PostgreSQL's ts_rank function provides basic relevance scoring, but it's significantly less sophisticated than modern ranking algorithms like BM25 used by Elasticsearch. The ts_rank function only considers term frequency within documents and lacks global document frequency information that would indicate how rare or common terms are across your entire corpus. This means common words aren't properly downweighted, and rare, potentially more relevant terms don't receive appropriate boosts.

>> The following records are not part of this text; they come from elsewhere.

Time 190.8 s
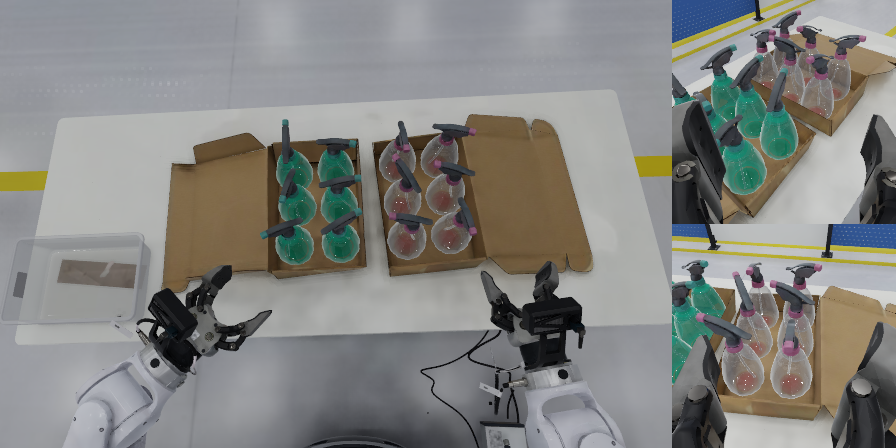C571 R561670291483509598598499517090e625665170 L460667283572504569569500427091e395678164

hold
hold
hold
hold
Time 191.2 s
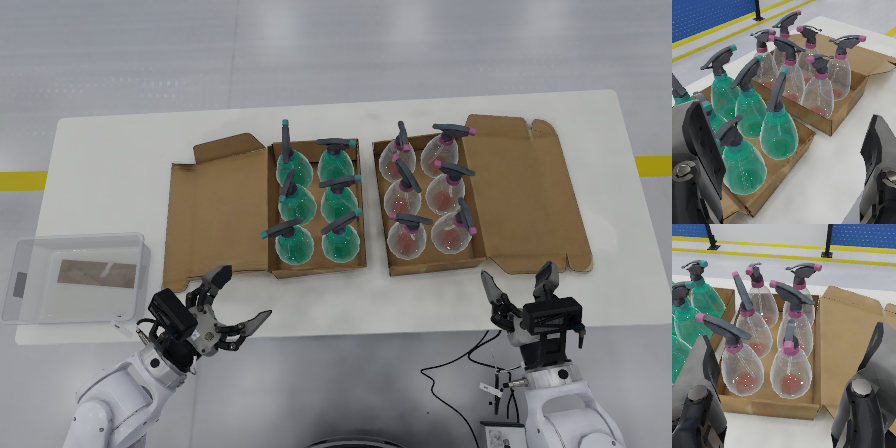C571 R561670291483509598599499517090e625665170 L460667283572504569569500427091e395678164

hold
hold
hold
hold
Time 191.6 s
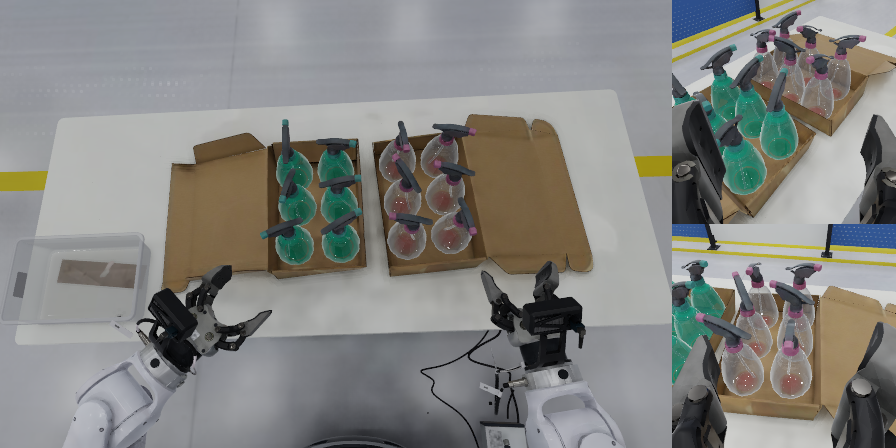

PostgreSQL also offers ts_rank_cd with cover density algorithms for alternative ranking approaches, but these still fall short of BM25's comprehensive approach to relevance scoring. For applications where search ranking quality is critical, this represents a significant limitation compared to dedicated search engines.

Advanced Query Techniques

Highlighting Results

PostgreSQL can highlight matching terms in search results:

SELECT title,
  ts_headline('english', content, query) as highlighted_content
FROM articles, to_tsquery('english', 'postgresql & search') query
WHERE search_vector @@ query;

Multi-Column Search

Search across multiple text fields with different weights

-- Weight title more heavily than content
SELECT title, content,
  ts_rank_cd(
    setweight(to_tsvector('english', title), 'A') ||
    setweight(to_tsvector('english', content), 'B'),
    query
  ) as rank
FROM articles, to_tsquery('english', 'postgresql') query
WHERE (
  setweight(to_tsvector('english', title), 'A') ||
  setweight(to_tsvector('english', content), 'B')
) @@ query
ORDER BY rank DESC;

Fuzzy Matching

The pg_trgm extension can be added to handle typos and variations with similarity search:

-- Enable pg_trgm extension for trigram similarity
CREATE EXTENSION pg_trgm;

-- Find similar terms
SELECT word FROM dictionary
WHERE similarity(word, 'postgresgl') > 0.3
ORDER BY similarity(word, 'postgresgl') DESC;

When to Use PostgreSQL Full-Text Search

PostgreSQL's built-in search excels when search needs to be transactional with other database operations, maintaining ACID guarantees across your entire application. It performs well for applications with millions of documents rather than billions, making it suitable for most business applications. The language-specific configurations work well for multi-language content, and the ability to join search results with other tables simplifies complex queries that would require multiple systems in other architectures.

The operational simplicity of managing a single database system rather than separate search infrastructure makes PostgreSQL full-text search attractive for teams that want to avoid the complexity of distributed systems. PostgreSQL full-text search provides excellent performance for most applications while maintaining the operational simplicity of a single database system.

Limitations and Alternatives

While PostgreSQL's full-text search is powerful, it has limitations compared to specialized search engines. Performance degrades with very large document collections (millions of documents), and the system provides limited support for faceting, fuzzy matching, or complex highlighting. The ranking algorithms offer fewer options for customization compared to dedicated search engines, and real-time analytics capabilities are less sophisticated than what dedicated search engines provide.

For applications requiring these advanced features, consider hybrid approaches that use PostgreSQL for transactional data and specialized search engines like Elasticsearch.

Another option is ParadeDB, which uses an extension to bring the feature set and performance of Elasticsearch inside Postgres.

Summary

PostgreSQL's built-in full-text search transforms your database into a capable search engine. With tsvector, tsquery, and proper indexing, you can implement sophisticated text search that integrates seamlessly with your application's data and transactions.

The combination of SQL's expressiveness with full-text search capabilities makes PostgreSQL an excellent choice for applications where search is important, but doesn't justify the complexity of separate search infrastructure.